MissBoPeep · 07/09/2012 22:20

This has gone off-topic...

but the meaning of illegitimate, as everyone surely knows, comes from the legal position of the man and woman not being lawfully married- it's their relationship that is not " legitimate"- not the child.

Offred · 07/09/2012 22:41

Except that it isn't, it is the child which is illegitimate. It is about inheritance.

skyebluesapphire · 07/09/2012 22:54

Everybody shouted OW when I first came on here and said that my H had just walked out. I discovered after he left that he was texting his best mates wife well over 100 times a day, secretly emailing her through a secret email account, talking about her all the time. He was supporting her emotionally.

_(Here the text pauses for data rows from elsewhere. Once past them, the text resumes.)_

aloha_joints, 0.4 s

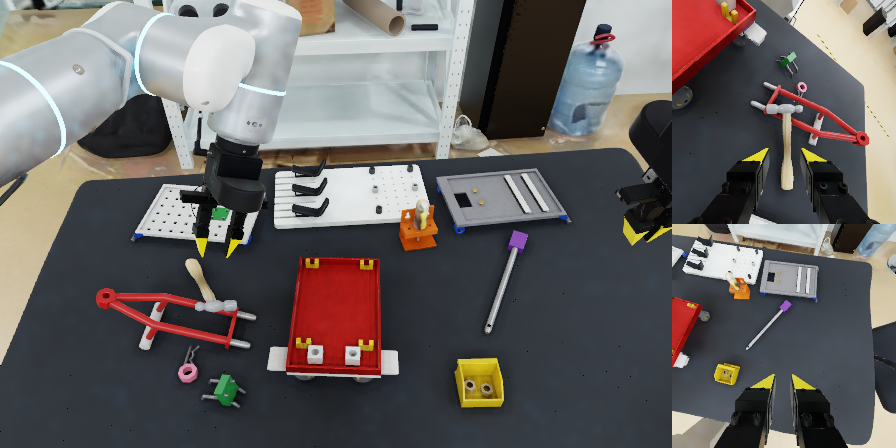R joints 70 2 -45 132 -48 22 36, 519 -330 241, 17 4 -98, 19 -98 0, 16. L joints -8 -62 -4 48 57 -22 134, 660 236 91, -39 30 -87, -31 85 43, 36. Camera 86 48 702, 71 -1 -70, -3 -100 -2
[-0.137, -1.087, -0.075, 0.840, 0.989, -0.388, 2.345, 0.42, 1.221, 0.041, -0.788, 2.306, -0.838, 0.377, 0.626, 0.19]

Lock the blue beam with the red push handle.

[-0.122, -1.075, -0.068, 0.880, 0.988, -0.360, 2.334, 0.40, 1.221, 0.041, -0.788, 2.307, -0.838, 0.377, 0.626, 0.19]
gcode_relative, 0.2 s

Everybody shouted Emotional Affair.

Contact that was hidden from me and her H, discussing our marriage problems with her without making me aware that we had any problems!

If you are hiding something and talking about things you wouldn't say in front of your spouse, it's an emotional affair. The difference is that people kid themselves they are not having an affair as they haven't had sex.

MissBoPeep · 07/09/2012 23:18

The meaning of "il" is a latin ( I think) prefix which means "without". It means " without a legitimate union- between man and woman."

Easier just to stick with bastard :)

MissBoPeep · 07/09/2012 23:20

If you are hiding something and talking about things you wouldn't say in front of your spouse, it's an emotional affair.

This is nonsense as a definition.

Women can talk to women and men about all sorts which they would not say in front of their spouses.

It's about emotional connection- not about what is said. And it's not an affair unless there is sex. It might be an inappropriate liaison, but it's not an affair.